You can ignore the warning regarding the registry credentials, as username and password are read from the Key Vault by the App Service's service principal.
Wait for the slot to restart or restart it immediately:
az webapp restart \
--name "$AZ_PREFIX-$AZ_ENVIRONMENT-$AZ_NAME-app" \
--slot "$AZ_SLOT_POSTFIX" \
--resource-group "$AZ_PREFIX-$AZ_ENVIRONMENT-$AZ_NAME-rg" \
--subscription "$AZ_SUBSCRIPTION_ID"
Browse to https://APP_SERVICE_SLOT_URL/docs
, authenticate with your Azure AD
account (if not already in) and you will see the API docs:
After experimenting with the API, swap the slot in the App Service:
az webapp deployment slot swap \
--name "$AZ_PREFIX-$AZ_ENVIRONMENT-$AZ_NAME-app" \
--slot "$AZ_SLOT_POSTFIX" \
--resource-group "$AZ_PREFIX-$AZ_ENVIRONMENT-$AZ_NAME-rg" \
--subscription "$AZ_SUBSCRIPTION_ID"
Note that after the swap, the previous staging is now at the slot. You may want to redeploy to the slot (similarly as done in the last section) to have the slot up-to-date for the team to continue the work on.
Now, browse to https://APP_SERVICE_URL/to-backend
to witness that the
DNS query from App Service to the Storage Account resolves to a private IP.
You can ignore the error message regarding the missing file, or alternatively
download the OpenAPI definition from endpoint https://APP_SERVICE_URL/spec
and
upload it to the Storage Account's public
container with name openapi.yaml
to get rid of the message.
Note: You have to add your own IP as allowed in the Storage Account's Networking to be able to upload files over the public network:
We will later get to back this as the definition file will be used for importing the API in Azure API Management. Note that there is technically nothing secret in the in the OpenAPI definition itself (as the name hints :) as it is widely used for telling the client apps how to programmatically connect to the API.

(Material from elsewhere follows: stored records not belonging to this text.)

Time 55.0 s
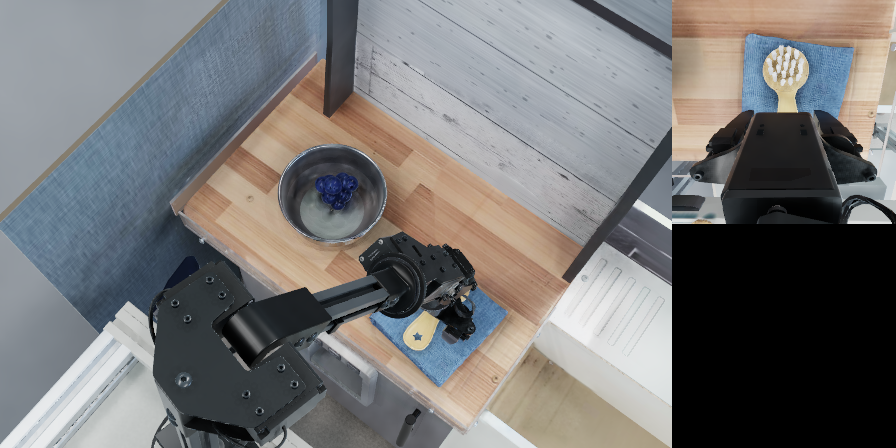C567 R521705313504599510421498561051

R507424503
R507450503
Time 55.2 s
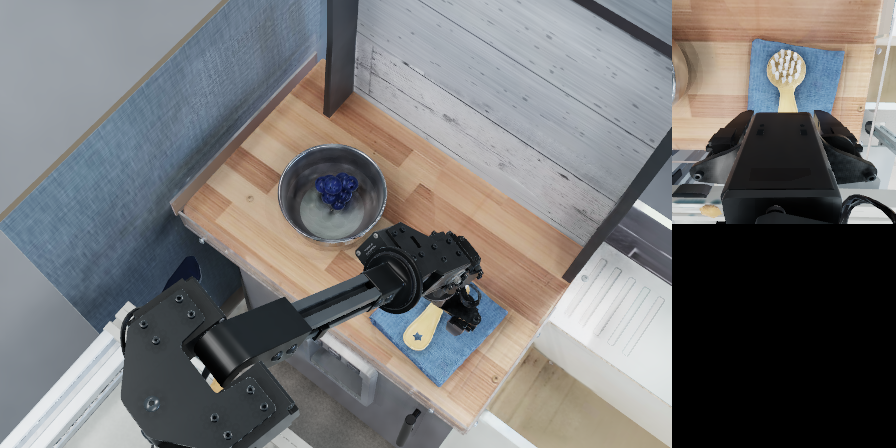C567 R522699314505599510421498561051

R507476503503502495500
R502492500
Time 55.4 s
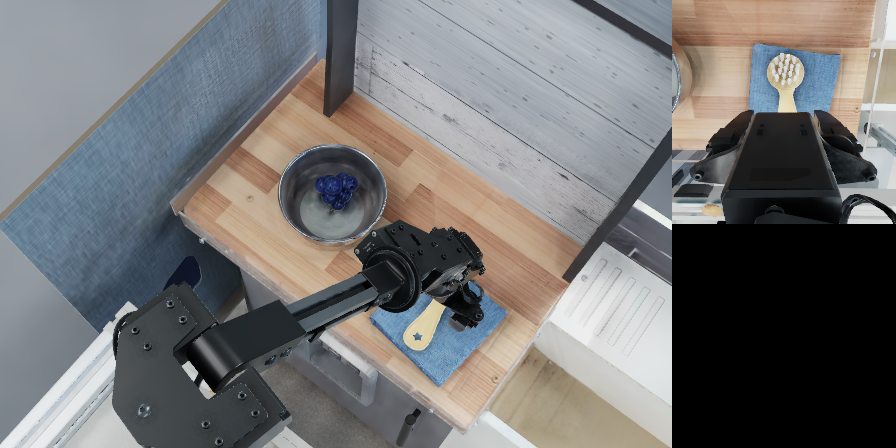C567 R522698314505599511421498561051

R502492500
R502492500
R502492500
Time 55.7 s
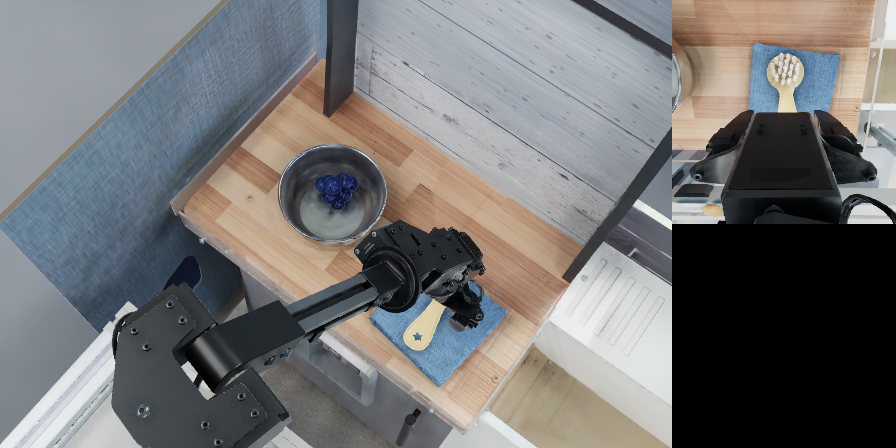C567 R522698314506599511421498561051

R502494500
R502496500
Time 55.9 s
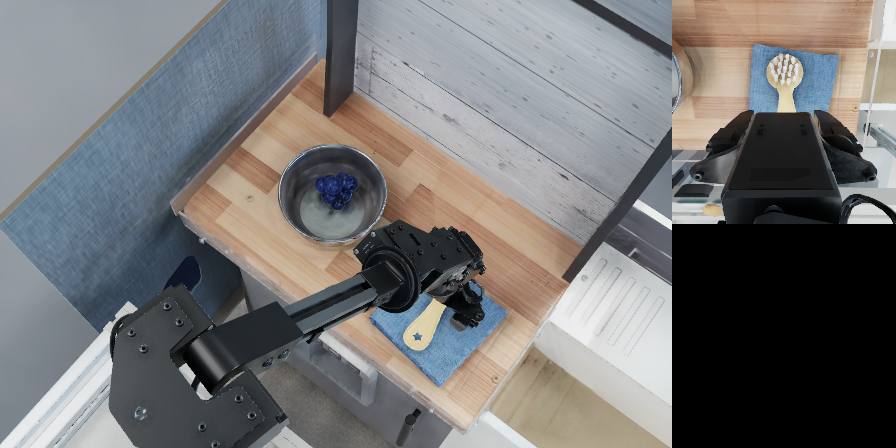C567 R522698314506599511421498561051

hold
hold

Set swagger-stats username and password in the App Service application settings:
az webapp config appsettings set \
--name "$AZ_PREFIX-$AZ_ENVIRONMENT-$AZ_NAME-app" \
--slot "$AZ_SLOT_POSTFIX" \
--resource-group "$AZ_PREFIX-$AZ_ENVIRONMENT-$AZ_NAME-rg" \
--subscription "$AZ_SUBSCRIPTION_ID" \
--settings SWAGGER_STATS_USERNAME=main \
SWAGGER_STATS_PASSWORD="$(git rev-parse HEAD)" \
PRIVATE_BACKEND_URL="https://${AZ_PREFIX//-/}${AZ_ENVIRONMENT//-/}${AZ_NAME//-/}sa.blob.core.windows.net/public/openapi.yaml"
az webapp restart \
--name "$AZ_PREFIX-$AZ_ENVIRONMENT-$AZ_NAME-app" \
--slot "$AZ_SLOT_POSTFIX" \
--resource-group "$AZ_PREFIX-$AZ_ENVIRONMENT-$AZ_NAME-rg" \
--subscription "$AZ_SUBSCRIPTION_ID"
Now go to endpoint /stats
and you will be presented with a login form, which
is not related to the Azure AD authentication (even though all the endpoints
are behind AD auth wall in any case). Use main
as the username and SHA
of the last git commit as the password to log in.

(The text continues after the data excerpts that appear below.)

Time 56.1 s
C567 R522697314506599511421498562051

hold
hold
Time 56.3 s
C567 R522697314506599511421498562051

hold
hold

The back office was created as part of deployment but these practices are not covered here in detail:
- Application Insights metrics which are streamed by the Express.js middleware
- Querying HTTP and audit logs in the Log Analytics Workspace
- Alerts for suddenly increased response time and decreased availability (SLA)

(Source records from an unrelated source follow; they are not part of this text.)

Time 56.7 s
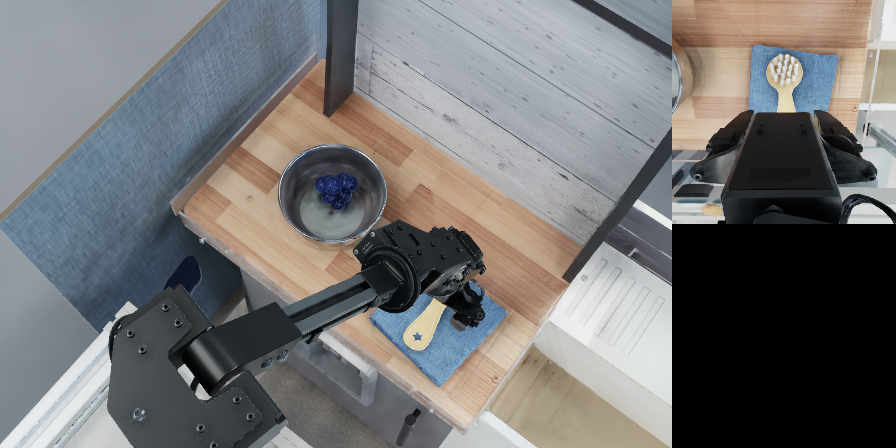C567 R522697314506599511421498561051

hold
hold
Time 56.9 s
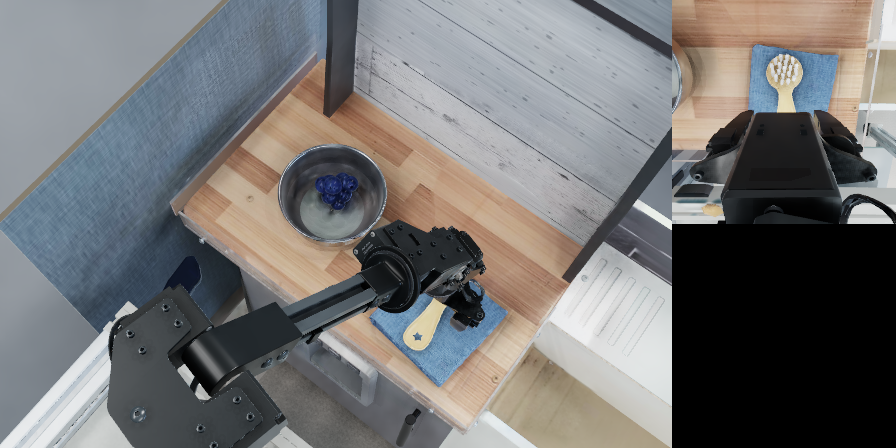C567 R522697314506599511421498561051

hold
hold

- Availability (web) tests ran for App Service from all the regions in the world
By default, alerts are sent to the Azure mobile app as push notifications,
recipient specified by the email configured as $AZ_OWNER
. If not using
the mobile app, you may want to configure alternative ways of getting alerted
in ai.bicep
.
The public
subnet is delegated for the App Service and all the possible
service endpoints are already enabled in the subnet, allowing to restrict the
inbound traffic to the subnet e.g. as done on the Key Vault side.
Traffic over service endpoints traverses in Azure backbone, although the target services continue to expose their public IPs. Regardless whether services are publicly or privately exposed authentication is enforced, except for blobs in "public" container of the Storage Account, later to be read by API Management.
Azure Container Registry ought to be kept publicly reachable as it is required (for Azure Pipelines) to build and push Docker images to the registry. The ACR admin user is disabled and ought not be enabled, instead managed identities or when they are not possible, service principals shall be used.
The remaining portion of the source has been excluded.